Using the construct of @richgalloway's answer,
(index=index1 "Received from client * for user * and request id: *" OR "request id:* completed") OR
(index=index2 "User * has total sent items count : *")
| rex "request id:\s*(?<id>\w+)
| rex "from client (?<client>\S+)"
| rex "[uU]ser (?<user>\S+)"
| rex "items count : (?<itemCount>\d+)"
| stats sum(itemCount) as "Items count" values(source) as source by user id
| where source == "log2"
Note this uses a side effect of SPL's multivalue equality test and deduced source of "completed" status. You can reconstruct this to be more semantically explicit.
How is it making sure that the request id is completed. I cannot see computation on "request id"
As I said, it was a deduction. From your description, "request id:* completed" is only found in log2, "Received from client * for user * and request id: *" is only found in log1. Assuming log1, log2 are in source field, the search term
(index=index1 "Received from client * for user * and request id: *" OR "request id:* completed")
makes sure that if an event has source=="log2", it must contain "request id:* completed". Computation of "request id" or, in my code sample, "id", is computed via stats groupby. But the stats command in the previous post was incorrect. Group by id and group by user cannot be in a single stats.

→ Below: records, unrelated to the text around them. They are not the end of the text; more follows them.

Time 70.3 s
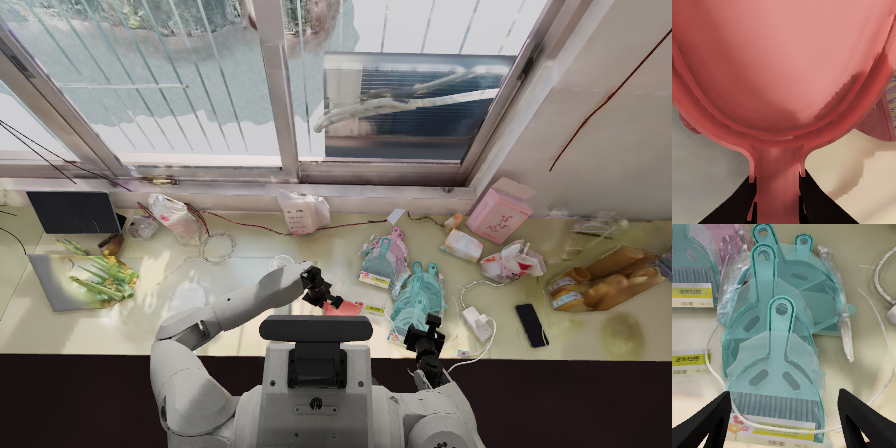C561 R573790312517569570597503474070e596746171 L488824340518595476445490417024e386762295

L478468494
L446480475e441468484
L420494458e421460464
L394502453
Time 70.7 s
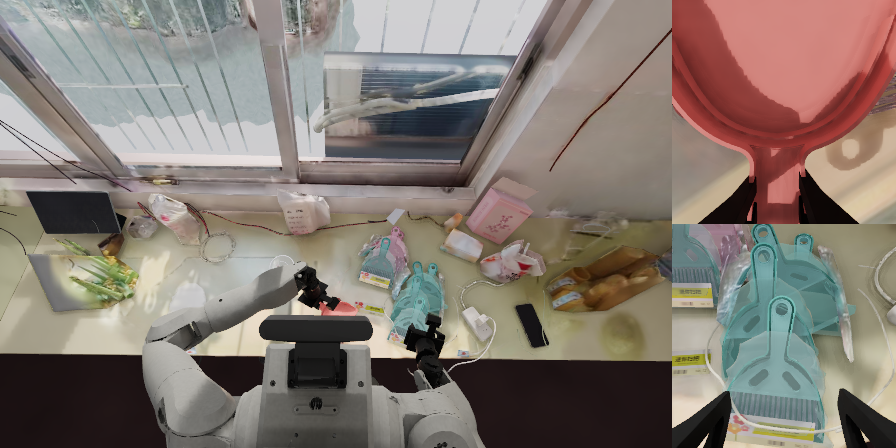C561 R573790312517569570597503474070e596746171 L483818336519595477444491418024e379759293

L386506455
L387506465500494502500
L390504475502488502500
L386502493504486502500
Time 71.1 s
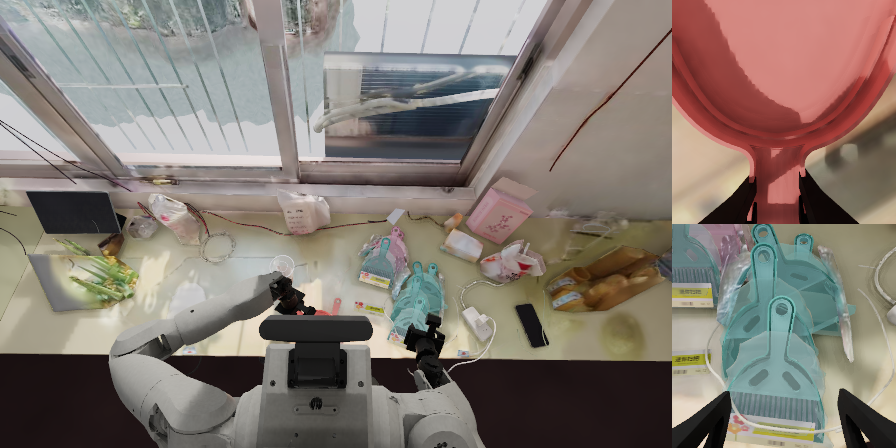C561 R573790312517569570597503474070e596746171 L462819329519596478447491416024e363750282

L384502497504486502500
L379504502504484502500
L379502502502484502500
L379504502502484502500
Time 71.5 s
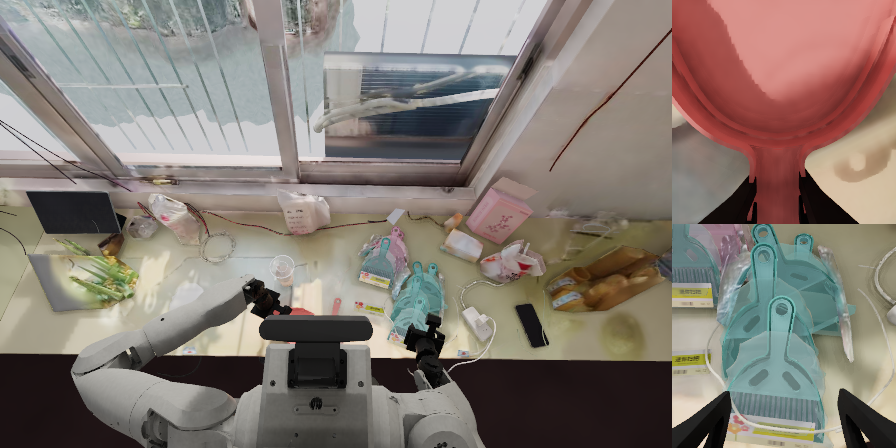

The correct command should be
(index=index1 "Received from client * for user * and request id: *" OR "request id:* completed") OR
(index=index2 "User * has total sent items count : *")
| rex "request id:\s*(?<id>\w+)"
| rex "from client (?<client>\S+)"
| rex "[uU]ser (?<user>\S+)"
| rex "items count : (?<itemCount>\d+)"
| eventstats values(source) as source values(user) as user by id ``` operates on index=index1 source IN (log1, log2) ```
| where source == "log2" ``` only users who have at least one id that is in log2 will remain in index1 ```
| stats sum(itemCount) as "Items count" values(index) as index by user
| where isnotnull('Items count') AND index == "index1" ``` only users who have a remaining entry in index1, i.e., who have at least one id that is in log2, i.e., who have at least one "completed" record, AND who also have at least one 'Items count' ```
Similar to the deduction about log2, index == "index1" deduces that the user has at least one request id that is in log2, therefore must has at least one "completed" request id.
You need to make sure that you have the same field name for "user" between both indexes. Assuming that the "user field" in both indexes is called "user", and assuming that you have fields extracted which are called "client" and "count_field" and "requestID" then something like the following should work:
index=indexA "Received from client" OR ("request id:" "completed") | transaction startsWith="Received from client" endsWith="completed" requestID
| stats values(client) as client values(user) as user by requestID
| join type=outer user [| search index=indexB "has total sent items count" | stats sum(count_field) as count_total by user]
The thing to watch out for here is that the count that is returned from index2 will essentially be a sum of the count for the user. Because there is no "requestID" present in Index2. So the count_field that is seen in the index2 is not directly tied to the requestID that is seen in index1.